5.「吸血鬼VS狼男」という構図も、圧倒的に美しく強い女ヒーローという要素も、もはや「ベタだ」と言えてしまうほど、ありふれたアクション映画の“ジャンル”である。
しかし、この映画のシリーズには、他を寄せつけない唯一無二のポイントがある。
それは、「闇の美しさ」である。
タイトルが示すとおり、この映画はほぼ全編通して“闇”の中で繰り広げられる。

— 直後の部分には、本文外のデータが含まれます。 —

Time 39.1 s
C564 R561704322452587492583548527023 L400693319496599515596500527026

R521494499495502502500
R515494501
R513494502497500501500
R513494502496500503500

主人公が吸血鬼なのだから仕方がない。
闇を描き連ねるあまり、ただただ画面が“真っ暗”になってしまっている駄作は多々ある。
しかし、今作は、見事に闇の世界の美しさを革新的なほどの映像美で映し出す。
藤子・F・不二雄の短編漫画で、吸血鬼に支配された世界における暗闇の美しさと素晴らしさを描いた作品があるのだが、まさにそれを思い出した。
吸血鬼から見た闇の世界は、これほどまでに美しさに溢れているのか、と思わせる。
そして、その美しい闇の中に、前作から引き続きケイト・ベッキンセールのまさに透き通るような美しさが映える。(実はもうそれだけで、及第点)

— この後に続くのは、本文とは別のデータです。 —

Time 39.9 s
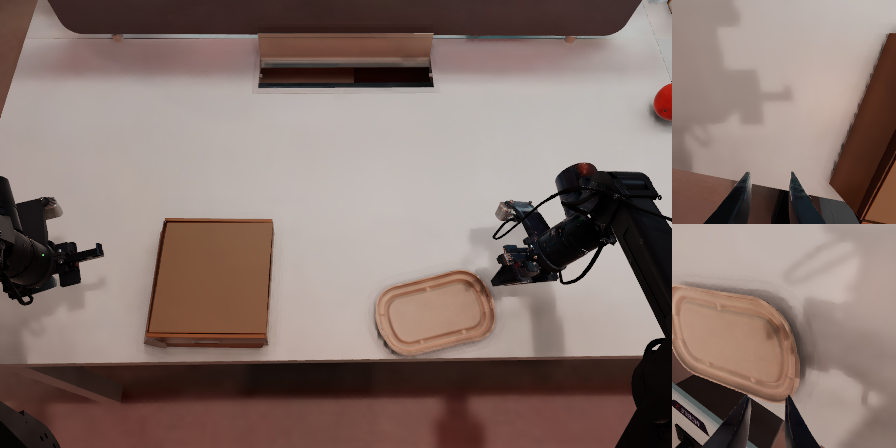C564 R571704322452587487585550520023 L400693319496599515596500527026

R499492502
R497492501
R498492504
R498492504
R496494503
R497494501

ただ、往々にしてよくあることだが、前作の大ヒットによって、製作費が潤沢になり過ぎ映画全体がやや「大味」になってしまっていることは否めない。ストーリー自体も、前作ほどスマートではない。
しかしまあ、ヴァンパイアたちによる悪趣味なほどに美しい、文字通り“血で血を洗う”戦いには、充分に見応えがある。